Perhaps the most remarkable aspect of Michigan State’s 10-2 football season is that it won 10 games despite a pass defense that ranked dead last in college football. Depending on how you choose to look at it, that’s either one heck of an achievement or a sizable concern. Or both.
The bottom line is: For MSU’s program to grow into a consistent player in the Big Ten and on the national scene — and make 10-2 a regular thing — allowing 337.7 passing yards per game, 26 yards worse than anyone else in the sport, won’t do.
The Peach Bowl against Pittsburgh on Thursday night is a chance for MSU to begin to show that with time to heal and prepare, it has the braintrust and personnel to do something about it. Pitt might not have Heisman Trophy finalist Kenny Pickett at QB any longer, but it still has the Biletnikoff Award winner at receiver in Jordan Addison, making this a credible test. And, at this stage, this is as much about the Spartans showing some teeth as it is their opponent.
“As a defensive backfield, we think we have something to prove,” MSU senior safety Xavier Henderson said Monday, while also saying he isn’t sure yet whether he’ll return next season. “We know we have something to prove.
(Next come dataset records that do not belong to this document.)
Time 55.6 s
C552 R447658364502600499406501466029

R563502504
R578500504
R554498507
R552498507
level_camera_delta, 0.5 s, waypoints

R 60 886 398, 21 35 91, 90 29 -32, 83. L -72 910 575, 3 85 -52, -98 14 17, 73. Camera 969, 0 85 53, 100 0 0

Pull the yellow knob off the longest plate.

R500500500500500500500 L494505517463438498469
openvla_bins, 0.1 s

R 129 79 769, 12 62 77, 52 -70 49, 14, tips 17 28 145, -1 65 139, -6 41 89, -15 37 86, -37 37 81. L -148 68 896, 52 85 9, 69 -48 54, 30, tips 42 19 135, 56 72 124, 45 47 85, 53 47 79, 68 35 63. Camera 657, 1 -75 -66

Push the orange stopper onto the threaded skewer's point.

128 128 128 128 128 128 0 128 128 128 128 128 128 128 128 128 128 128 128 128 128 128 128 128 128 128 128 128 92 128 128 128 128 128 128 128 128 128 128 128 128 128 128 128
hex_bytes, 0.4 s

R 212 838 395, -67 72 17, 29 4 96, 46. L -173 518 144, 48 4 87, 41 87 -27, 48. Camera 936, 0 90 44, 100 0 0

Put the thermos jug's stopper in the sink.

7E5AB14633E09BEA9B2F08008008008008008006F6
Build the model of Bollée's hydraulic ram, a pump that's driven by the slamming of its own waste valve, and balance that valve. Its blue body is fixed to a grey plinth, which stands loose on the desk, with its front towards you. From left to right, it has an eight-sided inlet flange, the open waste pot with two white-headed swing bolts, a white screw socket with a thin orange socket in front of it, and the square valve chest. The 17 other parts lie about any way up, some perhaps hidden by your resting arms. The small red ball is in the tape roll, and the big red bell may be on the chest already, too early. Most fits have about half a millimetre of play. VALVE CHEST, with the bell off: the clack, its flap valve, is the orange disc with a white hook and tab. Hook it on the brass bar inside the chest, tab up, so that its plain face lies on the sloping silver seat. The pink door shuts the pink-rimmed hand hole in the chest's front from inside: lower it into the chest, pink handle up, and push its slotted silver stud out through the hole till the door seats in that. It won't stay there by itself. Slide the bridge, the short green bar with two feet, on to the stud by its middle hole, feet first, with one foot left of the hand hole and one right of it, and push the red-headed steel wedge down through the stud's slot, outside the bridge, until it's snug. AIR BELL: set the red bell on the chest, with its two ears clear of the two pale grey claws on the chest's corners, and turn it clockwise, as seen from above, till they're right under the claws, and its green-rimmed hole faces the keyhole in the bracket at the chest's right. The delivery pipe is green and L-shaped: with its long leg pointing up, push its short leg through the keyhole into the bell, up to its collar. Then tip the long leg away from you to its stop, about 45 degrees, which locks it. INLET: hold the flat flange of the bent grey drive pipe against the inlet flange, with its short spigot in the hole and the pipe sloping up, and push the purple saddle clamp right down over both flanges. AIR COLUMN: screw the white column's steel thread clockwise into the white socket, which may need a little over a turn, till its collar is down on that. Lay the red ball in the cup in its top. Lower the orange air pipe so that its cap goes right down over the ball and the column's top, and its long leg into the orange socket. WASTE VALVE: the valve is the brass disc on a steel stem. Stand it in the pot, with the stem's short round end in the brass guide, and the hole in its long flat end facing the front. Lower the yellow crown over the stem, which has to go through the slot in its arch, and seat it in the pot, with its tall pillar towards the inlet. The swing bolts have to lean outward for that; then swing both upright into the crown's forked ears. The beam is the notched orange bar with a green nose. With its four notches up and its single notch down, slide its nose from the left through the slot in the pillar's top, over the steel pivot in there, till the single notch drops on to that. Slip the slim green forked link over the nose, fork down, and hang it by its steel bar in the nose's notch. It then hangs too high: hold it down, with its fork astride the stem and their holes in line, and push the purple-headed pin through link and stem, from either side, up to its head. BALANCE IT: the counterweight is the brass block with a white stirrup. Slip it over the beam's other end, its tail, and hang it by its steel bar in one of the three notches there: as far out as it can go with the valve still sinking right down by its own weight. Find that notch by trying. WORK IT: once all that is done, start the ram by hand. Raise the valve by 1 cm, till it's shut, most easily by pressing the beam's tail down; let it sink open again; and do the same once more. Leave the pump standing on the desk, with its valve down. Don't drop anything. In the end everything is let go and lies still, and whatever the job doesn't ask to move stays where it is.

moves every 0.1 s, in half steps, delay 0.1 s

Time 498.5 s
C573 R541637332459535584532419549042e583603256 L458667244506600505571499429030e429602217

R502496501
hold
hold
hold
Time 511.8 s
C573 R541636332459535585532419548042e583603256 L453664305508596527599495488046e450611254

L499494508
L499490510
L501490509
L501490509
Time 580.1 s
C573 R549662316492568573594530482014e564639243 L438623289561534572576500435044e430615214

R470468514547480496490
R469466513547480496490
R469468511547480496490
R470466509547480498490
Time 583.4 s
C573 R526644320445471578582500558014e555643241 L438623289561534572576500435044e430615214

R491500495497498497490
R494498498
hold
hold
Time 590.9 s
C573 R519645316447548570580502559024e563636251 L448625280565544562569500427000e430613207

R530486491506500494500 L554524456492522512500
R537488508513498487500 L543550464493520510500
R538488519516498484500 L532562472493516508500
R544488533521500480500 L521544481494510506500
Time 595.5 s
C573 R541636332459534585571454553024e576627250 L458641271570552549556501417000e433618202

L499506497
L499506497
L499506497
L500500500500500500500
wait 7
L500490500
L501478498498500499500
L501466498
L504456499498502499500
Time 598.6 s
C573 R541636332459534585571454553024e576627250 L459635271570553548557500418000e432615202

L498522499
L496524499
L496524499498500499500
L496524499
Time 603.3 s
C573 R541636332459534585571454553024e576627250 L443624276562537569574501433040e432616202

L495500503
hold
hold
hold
Not just to other people, but to ourselves — that we can play a really solid game of football, a consistent, four-quarters game of football. (That) we’re here for a reason and we have guys that can make plays.”
MSU’s defensive numbers this regular season were both a bit misleading and right on the nose. For example, while the number of yards passing the Spartans allowed ranked 130th among 130 FBS programs, they allowed a more respectable 7.5 yards per pass attempt, which is closer to the middle nationally, 72nd overall. Not good, but not quite the story 130th is. Four Big Ten teams were worse. As was Pitt, which allowed 7.6 yards per pass attempt.
Some of MSU’s defensive cushion was also by design, in an attempt to mask weaknesses either in the defensive backfield or with its every-down edge rushers. And, for quite a while, MSU’s approach — which forced teams to be patient in the passing game and, for two months, yielded nothing but wins by way of opportunistic turnovers and red-zone stops — looked like the right call for the talent available. Who cared how many yards opponents put up. The Spartans were 8-0 after beating Michigan on Oct. 30. They had as much resolve and swagger as they did shortcomings.
What happened from there, however, largely fell on MSU’s secondary. The Spartans’ two losses this season — 40-29 at Purdue and 56-7 at Ohio State — and the manner in which they occurred were caused by embarrassing pass defense. Their words as much as mine.
And so now, with several weeks to prepare and a month to get closer to full health, we’ll get a good look at where this defense is and how far it has to go.
“It's always helpful to have a better (idea), ‘Hey, listen, we had a chance to get a little bit more healthy (and) got a little bit of stuff in (schematically),” MSU defensive coordinator Scottie Hazelton said Monday from Atlanta. “(And) we have an outstanding or good showing this week, well, hey, that helps catapult you. If it's an OK showing or if it's what we've been as we've gotten later in the year, you say, ‘OK, these are the pieces that we need to help and replace.’ ”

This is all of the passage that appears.